Why Time Flies: A Mostly Scientific Investigation Audiobook (Free)
- George Newbern
- 9 h 0 min
- Simon & Schuster Audio
- 2017-01-24
Summary:
“An insightful meditation for the curious nature of period…A highly illuminating intellectual investigation” (Kirkus Testimonials) explaining the sometimes contradictory methods we experience period.
“Time” may be the most commonly used noun in the English language; it’s usually on our minds and it advances through every living instant. But what is time, exactly? Do children knowledge it the same way adults do? How come it seem to slow down when we’re uninterested and speed by even as we grow older? How and why does period about Why Time Flies: A Mostly Scientific Investigation journey?
“Erudite and beneficial, a joy numerous little treasures” (Technology), this witty and meditative exploration by award-winning author and New Yorker staff article writer Alan Burdick-“one of the finest science authors at the job today, with an uncanny ability to explain knotty topics, with humanity, and humor” (Publishers Weekly, staff pick, greatest books of 2016)-calls for readers on a personal quest to comprehend how time gets in us and why we perceive it the way we do. Together with scientists, he appointments probably the most accurate clock in the world (which exists only on paper); discovers that “right now” actually occurred a split-second ago; finds a twenty-fifth hour in your day; lives in the Arctic to reduce all sense of your time; and, for one fleeting moment in a neuroscientist’s lab, even makes time go backward.

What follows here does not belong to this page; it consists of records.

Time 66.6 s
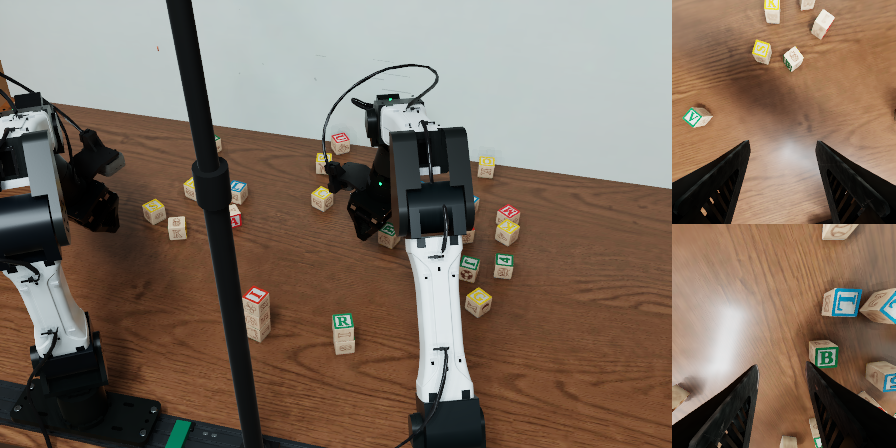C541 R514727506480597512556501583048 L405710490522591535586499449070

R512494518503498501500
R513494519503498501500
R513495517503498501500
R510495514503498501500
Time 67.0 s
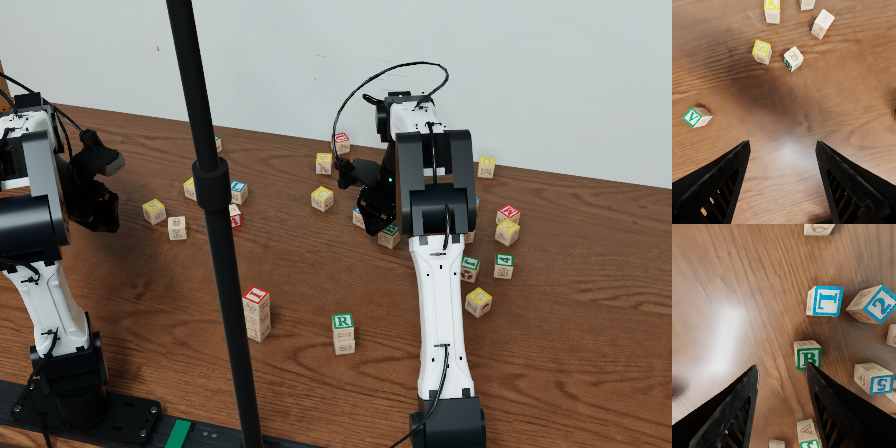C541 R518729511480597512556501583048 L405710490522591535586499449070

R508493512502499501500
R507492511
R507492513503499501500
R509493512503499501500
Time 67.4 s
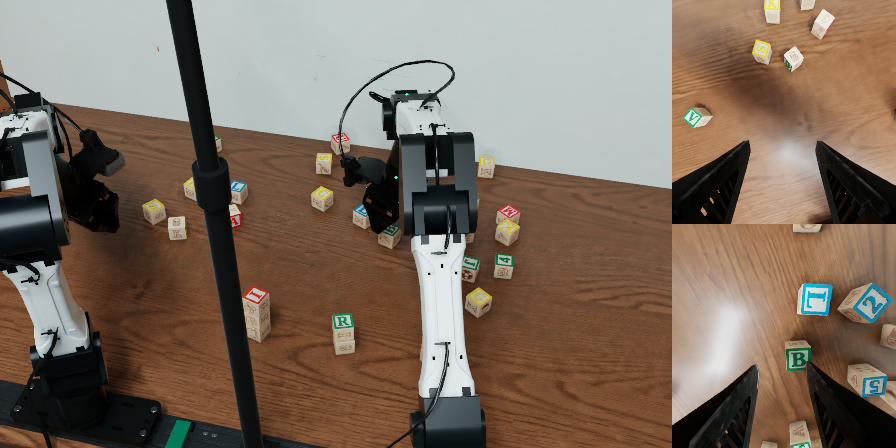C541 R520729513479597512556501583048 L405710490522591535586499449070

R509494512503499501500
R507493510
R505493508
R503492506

“Why Period Flies catches us. Because it opens up a proper of fascinating inquiries and provides us a glimpse of what has become an ever more deepening secret for humans: the type of time” (The New York Times Publication Review). This “intellectual experience renders a hefty topic available to the general public” (Richmond Times-Dispatch), is an instant classic, a brilliant and intimate examination of the clocks that tick inside people.